The four warning signs of faux-fancy cuisine

Traveled to a big tourist city last week. After three days of ghastly airline, airport, and convention center food, I splurged on a fancy hotel restaurant that billed its cuisine as “local” (or at least, “regional”).

What a hideous and expensive mistake.

There are more and more of these tourist-targetting restaurants that serve faux-fancy cuisine. Some executive chef comes in and designs a menu, then leaves. A team of low-end cooks slavishly follow the assembly directions, with no modifications based on the quality of the actual ingredients.

I don’t know what was worse that night — the horribly, flabby, thawed shrimp passed off as local or the beautiful fresh scallops tainted with painted-on high-sodium artificial smoke before being seared in a pan of questionable grease.

Avoid these places like the plague.

The watermelon dish

The watermelon dish

Your first clue is the menu: Each dish has three ingredients that, in juxtaposition, raise the eyebrows rather than whet the palate. Watermelon chunks topped with large balls of goat cheese with a side of onions and orchids, anyone?

The second clue is the dinnerware: Gigantic white plates in weird shapes — rectangular, triangular, trapezoidal. Give me a break.

Sauce overkill

Sauce overkill

The third clue is the sauces: Salty, fatty and so highly flavored with hot pepper, mustard, or spices that they obliterate any flavor that the main dish might ever have had.

Finally, the damning fourth clue: A gluey version of balsamic vinegar zig-zagged artistically over your food and the trapezoidal plate.
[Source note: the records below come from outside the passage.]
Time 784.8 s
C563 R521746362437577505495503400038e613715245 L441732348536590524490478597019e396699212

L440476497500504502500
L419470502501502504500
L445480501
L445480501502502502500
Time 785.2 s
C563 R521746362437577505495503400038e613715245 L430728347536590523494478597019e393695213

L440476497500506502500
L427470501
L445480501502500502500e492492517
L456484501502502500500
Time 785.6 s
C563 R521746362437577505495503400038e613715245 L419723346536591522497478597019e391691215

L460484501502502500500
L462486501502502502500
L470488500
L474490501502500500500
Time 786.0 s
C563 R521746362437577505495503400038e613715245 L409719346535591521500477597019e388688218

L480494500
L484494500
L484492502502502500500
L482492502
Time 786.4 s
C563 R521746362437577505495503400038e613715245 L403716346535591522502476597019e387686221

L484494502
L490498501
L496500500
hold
For dessert, it’s raspberry-balsamic glue for the zig-zag.

The scallop travesty (note balsamic zigzag)

The scallop travesty (note balsamic zigzag)

I wanted to cry — particularly for what must have been delightful scallops before they were poisoned with artificial smoke flavoring.

The next day I set out on the road and found myself in a small rural community. At 12:30 p.m. the downtown burger pub was filled with people drinking like fish (cocktails AND mugs of beer?). I got the basic lunch — a hamburger that could have fed three people, a mountain of fries, and a 24-oz. plastic glass of ice-cold Coca-Cola.

I ate the beef patty (quite good) and the tomato slice (fresh, and local) and had a few sips of Coke. You know what? It was about 10 times better than the previous night’s dinner. And so was the service.